A Novel Method for AI-Based Jailbreaking of AI Models, Including GPT-4

Large language models, such as Open AI’s GPT-4, can be methodically probed by adversarial algorithms for flaws that could lead to misbehavior.

The abrupt dismissal of OpenAI’s CEO by the board last month raised rumors that the members were uneasy about the rapid advancement of artificial intelligence and the potential consequences of attempting to commercialize the technology too soon. According to Robust Intelligence, a 2020 business created to research defense’s against AI system intrusions, certain threats already present require more focus.

In collaboration with Yale University researchers, Robust Intelligence has created a methodical approach to investigate big language models (LLMs), such as OpenAI’s highly valued GPT-4 asset. By employing “adversarial” AI models, the company is able to identify “jailbreak” prompts that lead to misbehavior in the language models.

OpenAI was alerted to the vulnerability by the researchers while the company’s drama was developing. They claim not to have heard back yet.

“This does indicate that there is a systemic safety problem, that it’s just not being looked at or addressed,” says Harvard University computer science professor and CEO of Robust Intelligence Yaron Singer. “This methodical approach to attacking any large language model is what we’ve found here.”

According to Niko Felix, a representative for OpenAI, the company is “appreciative” of the researchers’ sharing of their findings. Felix states, “We’re always working to make our models safer and more resilient to adversarial attacks without sacrificing their functionality or effectiveness.”

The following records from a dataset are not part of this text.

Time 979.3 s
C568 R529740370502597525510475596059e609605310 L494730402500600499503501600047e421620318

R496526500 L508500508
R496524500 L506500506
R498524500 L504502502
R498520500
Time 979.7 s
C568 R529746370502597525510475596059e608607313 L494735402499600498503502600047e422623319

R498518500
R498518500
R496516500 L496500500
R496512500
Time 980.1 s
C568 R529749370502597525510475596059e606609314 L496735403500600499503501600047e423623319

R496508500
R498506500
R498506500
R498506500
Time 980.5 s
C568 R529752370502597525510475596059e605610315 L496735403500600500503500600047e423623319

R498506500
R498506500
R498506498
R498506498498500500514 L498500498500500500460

In order to get the new jailbreak to function, the system sends requests to an API and uses additional AI algorithms to produce and assess prompts. The technique is merely the most recent in a string of attacks that appear to draw attention to basic flaws in huge language models and indicate that current defense’s against them are woefully inadequate.

Zico Kolter, a professor at Carnegie Mellon University, expressed alarm about how simple it is to break such models. His research team found a serious flaw in huge language models in August.

Kolter says that some models now have safeguards that can block certain attacks, but he adds that the vulnerabilities are inherent to the way these models work and are therefore hard to defend against. “I think we need to understand that these sorts of breaks are inherent to a lot of LLMs,” Kolter says, “and we don’t have a clear and well-established way to prevent them.”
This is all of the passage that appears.